Wi-Fi vulnerability calls for personal cyber safety awareness


Photo by Jordan Johnson jordan.d.johnson@marquette.edu

The Krack, a vulnerability in the commonly used WPA2 encryption, was publicized during National Cyber Security Awareness month.

A vulnerability in the most commonly used Wi-Fi security encryption, that affects nearly every wireless device, was publicized this month.

The vulnerability, called the Krack, makes it easier for hackers to steal passwords, bank account numbers and other personal information.

The Krack affects WPA2, the standard Wi-Fi encryption, which converts information into data to prevent unauthorized access to devices and accounts.

“If they (hackers) do it right, they can read basically everything you are sending and receiving … browsing data, even passwords you are sending over WiFi,” Jason Hubler, a junior in the College of Engineering, said.

This type of vulnerability is nothing new to the world of Wi-Fi. The original Wi-Fi encryption, WEP, was damaged so much that people could no longer safely use it, and this is when the new standard WPA2 became the safer option beginning in 2004.

While the Krack is a big deal, it is not nearly as serious as a security breach.

Jeremy Edson, an Information Security Officer from Marquette’s IT department, said that even though researchers have found a vulnerability in WPA2, there is no evidence that this could directly lead to a major breach of personal data.

Hubler said this Krack is something to definitely keep in mind, however, there is no need to go into full technology panic since there is one big limiting factor that can keep hackers from stealing data.

“For a hacker to do this to a person, the hacker has to be within physical range of the same Wi-Fi network that person is using,” Hubler said.

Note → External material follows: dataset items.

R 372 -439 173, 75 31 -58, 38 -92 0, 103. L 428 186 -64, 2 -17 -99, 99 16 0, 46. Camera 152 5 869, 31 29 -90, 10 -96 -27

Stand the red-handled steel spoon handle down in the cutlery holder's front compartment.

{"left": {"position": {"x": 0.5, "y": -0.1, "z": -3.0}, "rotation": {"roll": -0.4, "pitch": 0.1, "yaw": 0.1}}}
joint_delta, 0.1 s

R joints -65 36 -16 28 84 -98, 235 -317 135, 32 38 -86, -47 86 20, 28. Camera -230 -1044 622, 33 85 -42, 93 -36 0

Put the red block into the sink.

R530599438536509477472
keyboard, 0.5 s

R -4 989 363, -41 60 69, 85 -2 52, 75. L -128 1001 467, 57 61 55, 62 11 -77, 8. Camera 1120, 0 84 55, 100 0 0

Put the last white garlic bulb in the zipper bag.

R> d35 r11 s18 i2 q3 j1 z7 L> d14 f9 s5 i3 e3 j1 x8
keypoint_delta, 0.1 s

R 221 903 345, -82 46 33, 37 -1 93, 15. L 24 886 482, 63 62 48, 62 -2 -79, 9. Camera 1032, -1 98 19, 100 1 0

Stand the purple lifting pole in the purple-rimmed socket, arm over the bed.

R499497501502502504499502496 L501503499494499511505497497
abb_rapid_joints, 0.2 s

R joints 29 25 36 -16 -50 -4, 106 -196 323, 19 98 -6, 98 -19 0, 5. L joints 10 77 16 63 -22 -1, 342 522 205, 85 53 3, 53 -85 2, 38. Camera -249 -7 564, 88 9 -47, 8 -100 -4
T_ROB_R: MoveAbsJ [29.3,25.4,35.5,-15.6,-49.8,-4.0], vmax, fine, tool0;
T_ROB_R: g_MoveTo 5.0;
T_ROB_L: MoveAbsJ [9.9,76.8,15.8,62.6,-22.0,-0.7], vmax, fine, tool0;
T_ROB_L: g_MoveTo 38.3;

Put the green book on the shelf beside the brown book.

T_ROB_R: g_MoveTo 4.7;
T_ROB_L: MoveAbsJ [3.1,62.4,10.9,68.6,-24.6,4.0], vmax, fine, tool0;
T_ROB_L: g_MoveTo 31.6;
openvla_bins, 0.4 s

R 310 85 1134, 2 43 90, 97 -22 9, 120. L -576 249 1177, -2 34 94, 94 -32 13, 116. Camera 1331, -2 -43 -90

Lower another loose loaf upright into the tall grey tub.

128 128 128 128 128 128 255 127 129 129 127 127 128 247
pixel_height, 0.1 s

According to Hubler, this means a hacker would have to be right outside someone’s house or apartment to steal information. However, he said one can never be too safe.

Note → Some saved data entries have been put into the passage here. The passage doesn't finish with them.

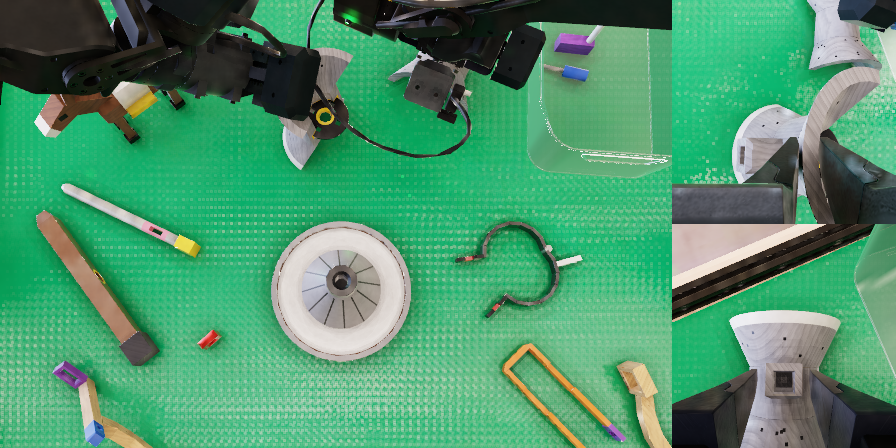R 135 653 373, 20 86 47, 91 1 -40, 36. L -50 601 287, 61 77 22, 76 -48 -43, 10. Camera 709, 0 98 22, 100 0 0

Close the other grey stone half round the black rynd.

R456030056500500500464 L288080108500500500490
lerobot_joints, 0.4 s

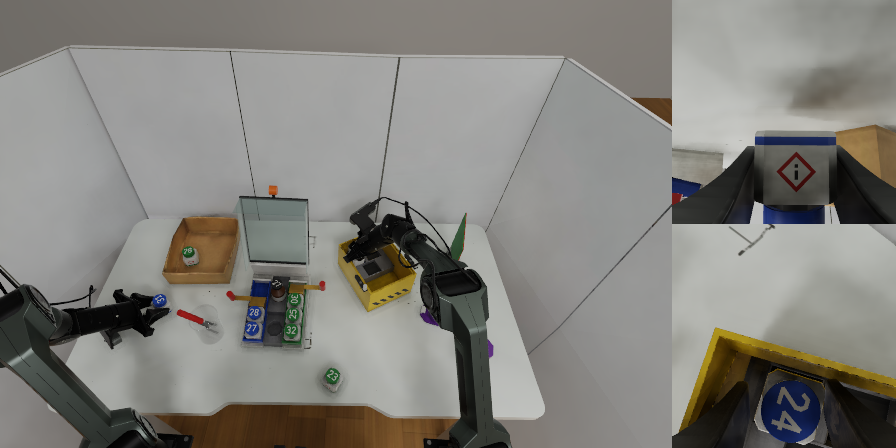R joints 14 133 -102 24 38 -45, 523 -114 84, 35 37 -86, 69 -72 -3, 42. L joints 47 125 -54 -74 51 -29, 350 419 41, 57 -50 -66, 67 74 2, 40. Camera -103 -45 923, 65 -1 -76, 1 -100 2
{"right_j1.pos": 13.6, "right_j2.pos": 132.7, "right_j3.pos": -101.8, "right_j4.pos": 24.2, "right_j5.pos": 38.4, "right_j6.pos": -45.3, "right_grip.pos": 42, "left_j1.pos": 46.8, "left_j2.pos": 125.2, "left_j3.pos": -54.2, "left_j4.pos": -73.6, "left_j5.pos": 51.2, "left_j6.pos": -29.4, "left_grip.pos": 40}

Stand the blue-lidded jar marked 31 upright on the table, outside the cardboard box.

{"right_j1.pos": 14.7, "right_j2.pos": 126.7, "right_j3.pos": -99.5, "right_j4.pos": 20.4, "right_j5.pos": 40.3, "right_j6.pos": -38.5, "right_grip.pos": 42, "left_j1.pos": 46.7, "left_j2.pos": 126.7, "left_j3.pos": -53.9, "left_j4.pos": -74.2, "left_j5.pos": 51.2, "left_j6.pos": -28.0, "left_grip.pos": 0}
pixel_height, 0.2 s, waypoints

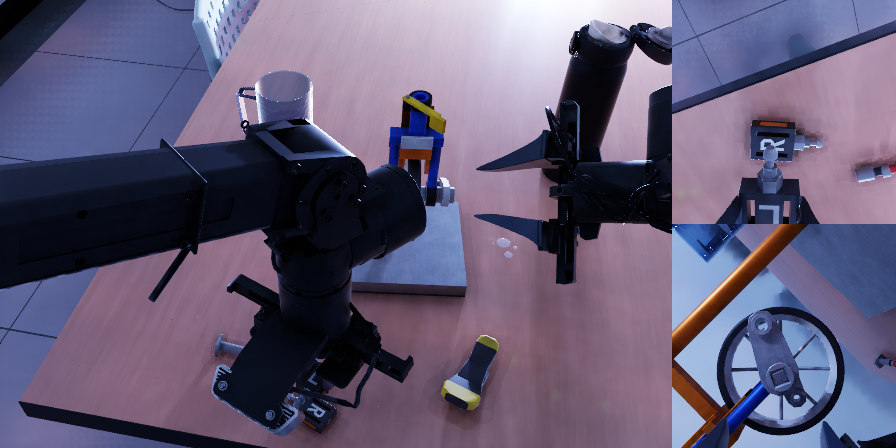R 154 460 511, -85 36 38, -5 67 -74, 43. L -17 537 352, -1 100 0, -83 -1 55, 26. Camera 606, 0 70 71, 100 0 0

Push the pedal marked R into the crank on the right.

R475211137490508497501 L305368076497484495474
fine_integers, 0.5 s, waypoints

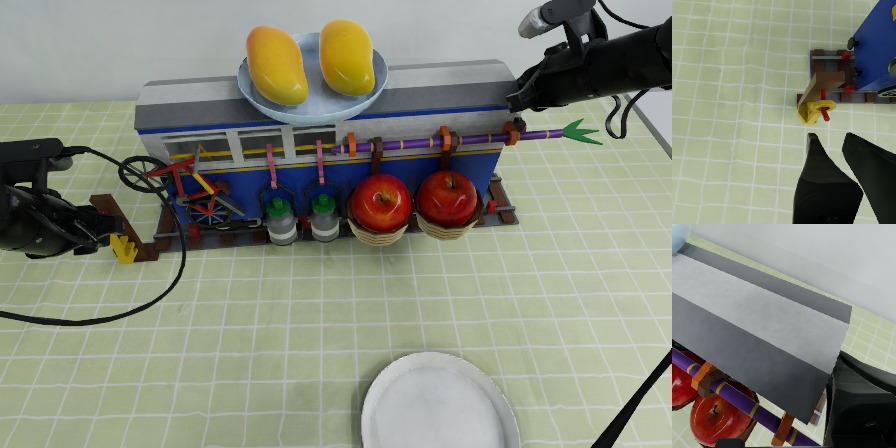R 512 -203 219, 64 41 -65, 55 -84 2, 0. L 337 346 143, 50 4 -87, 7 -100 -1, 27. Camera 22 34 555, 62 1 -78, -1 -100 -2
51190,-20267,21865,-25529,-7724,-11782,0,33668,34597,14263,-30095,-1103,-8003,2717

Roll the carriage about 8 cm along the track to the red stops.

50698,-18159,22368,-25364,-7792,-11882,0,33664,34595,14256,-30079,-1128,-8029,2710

As far as a potential threat to campus, Edson feels confident about Marquette’s cyber safety.

“My feeling is that there is less of a risk on a large campus network since we have a well-trained IT staff that is charged with maintaining and updating the infrastructure,” he said. “Vulnerabilities like these are a reminder that we should never rely on a single technology to secure our data.”

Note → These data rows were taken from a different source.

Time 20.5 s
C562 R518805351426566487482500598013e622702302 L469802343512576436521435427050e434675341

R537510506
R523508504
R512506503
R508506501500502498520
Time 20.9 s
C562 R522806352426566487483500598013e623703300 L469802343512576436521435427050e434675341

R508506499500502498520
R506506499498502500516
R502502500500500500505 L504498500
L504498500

In response to the Krack, Edson said students should update all devices, run malware scans, and be careful what personal information is released online.

Fortunately, for most smartphone users, the vulnerability will be fixed in the coming weeks, if not already. Microsoft had already updated software to protect their users from the Krack. Other companies, like Apple and Google have their updates in beta, so auto updates ensure phones are running on the latest security software.

Coincidentally, the news of the Krack was publicized during National Cyber Security Awareness month.

Mary Simmons, the Senior Director of IT, reminds students to remember the National Cyber Security Awareness month slogan, “Stop. Think. Connect.” while locating the cyber world. Making sure personal information stays personal is extremely important said Simmons, “Once that information is stolen, it is very difficult to get back.”